I also ignore my scale. I lost about 60 pounds and six whole sizes on Weight Watchers and a combination of my old Firm tapes then Cathe exclusively. The key for me was weight lifting. I still lift more than I do cardio, and it keeps me in the same size. It's been over six months since I made my WW goal, and I have no idea what I weigh, but the same size clothes still fit great, and I feel fantastic! I stay with Cathe and a few of my old favorite Firms, for the very simple reason they work, and I love them! I was doing Tracie Long's three new tapes for a while, but they quickly became boring. I won't be ordering the new ones made on the battleship unless I start reading things I think will challenge me. Interestingly, I also was a few pounds above a "healthy" BMI when I made my WW goal, but my size was the same as I wore in college when I weighed significantly less on the scale. It was the muscle!! Go figure - LOL!!

Hope this helps!!

Carol
:)
 
Thanks for all the great posts! I did a full week of cardio last week, and although I was busting my butt, I felt incomplete with no weights in ther (plus I just got Maximum Intensity Strength which I'm dying to try!). So, I think I'll try 4 cardios, 1 circuit, and 1 only weight days per week (just doing 6 days per week will be change enough for me right now!). I'll let you know how it goes, and thanks especially for your comments regarding weight and BMI. I wish assessing body fat level was used more often as a measure of fitness...
 
The scale is useless practically as a tool for weight loss and fat loss measurement.

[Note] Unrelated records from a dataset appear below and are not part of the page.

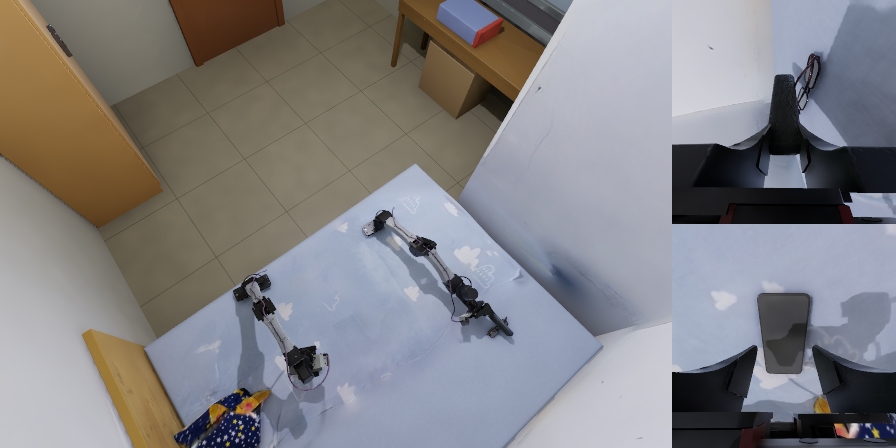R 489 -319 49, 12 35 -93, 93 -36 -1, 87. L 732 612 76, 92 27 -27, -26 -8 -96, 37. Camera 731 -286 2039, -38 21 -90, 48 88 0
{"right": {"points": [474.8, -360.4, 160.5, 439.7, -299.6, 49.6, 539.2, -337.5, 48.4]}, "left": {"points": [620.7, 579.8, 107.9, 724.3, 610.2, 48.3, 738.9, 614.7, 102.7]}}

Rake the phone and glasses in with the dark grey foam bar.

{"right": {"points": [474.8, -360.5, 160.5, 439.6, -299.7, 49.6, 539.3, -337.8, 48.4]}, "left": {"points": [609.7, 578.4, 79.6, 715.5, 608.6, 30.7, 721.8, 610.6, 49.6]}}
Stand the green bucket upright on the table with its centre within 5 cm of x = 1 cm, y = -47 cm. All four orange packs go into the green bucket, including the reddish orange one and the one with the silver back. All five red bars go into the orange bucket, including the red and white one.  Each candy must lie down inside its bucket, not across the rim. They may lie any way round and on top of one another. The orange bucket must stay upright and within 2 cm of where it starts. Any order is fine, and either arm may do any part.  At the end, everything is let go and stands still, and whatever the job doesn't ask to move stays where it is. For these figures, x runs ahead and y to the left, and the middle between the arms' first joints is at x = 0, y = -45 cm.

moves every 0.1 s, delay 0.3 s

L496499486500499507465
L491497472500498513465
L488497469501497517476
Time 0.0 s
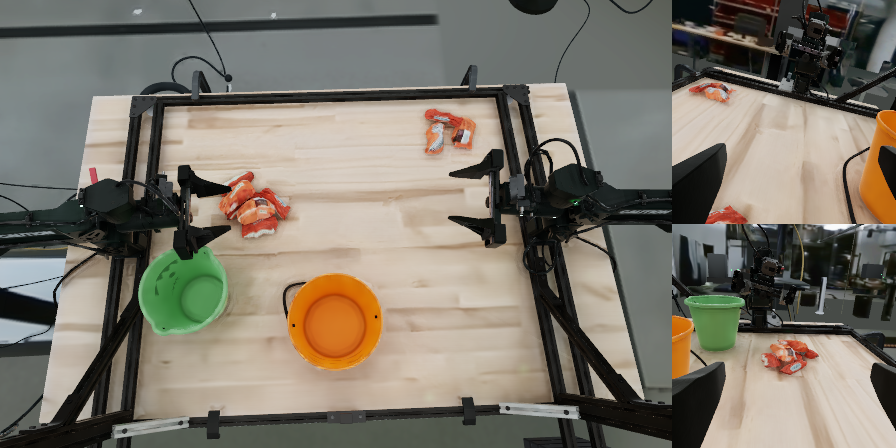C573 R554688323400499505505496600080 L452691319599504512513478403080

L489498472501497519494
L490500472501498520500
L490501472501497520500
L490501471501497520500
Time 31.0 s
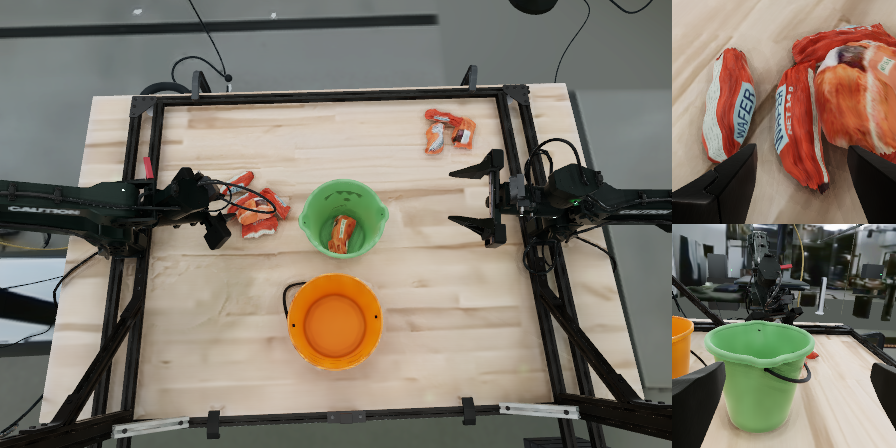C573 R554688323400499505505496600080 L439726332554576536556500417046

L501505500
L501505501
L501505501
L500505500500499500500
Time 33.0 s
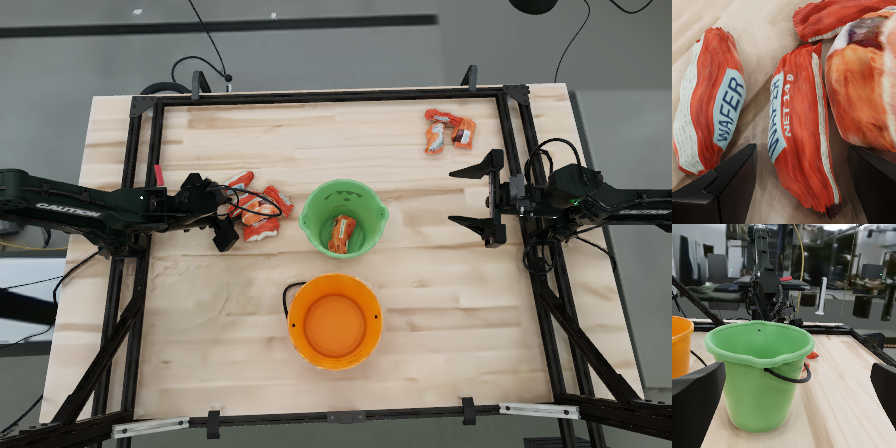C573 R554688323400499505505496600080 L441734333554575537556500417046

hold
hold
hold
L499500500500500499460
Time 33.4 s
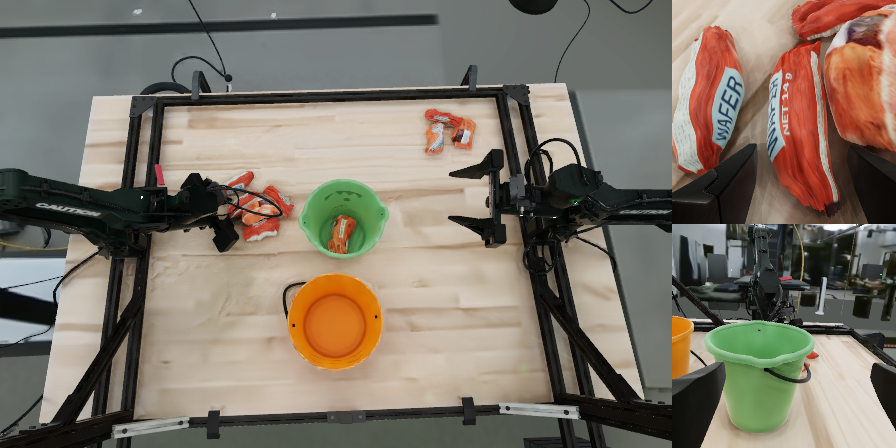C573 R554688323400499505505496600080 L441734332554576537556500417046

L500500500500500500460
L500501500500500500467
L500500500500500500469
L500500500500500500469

Since getting back into Cathe and running more consistently the last couple of months, I have gained 5 # on the scale, but my clothes are EVER so much looser! I have probably lost a size and a half or so.

And a few years ago, when I'd been fastidious about running/weight lifting, I weighed far more than I looked:

1980--weight 105#--size 8 (tight)
1997--weight 115#--size 4-6 and loose and comfortable.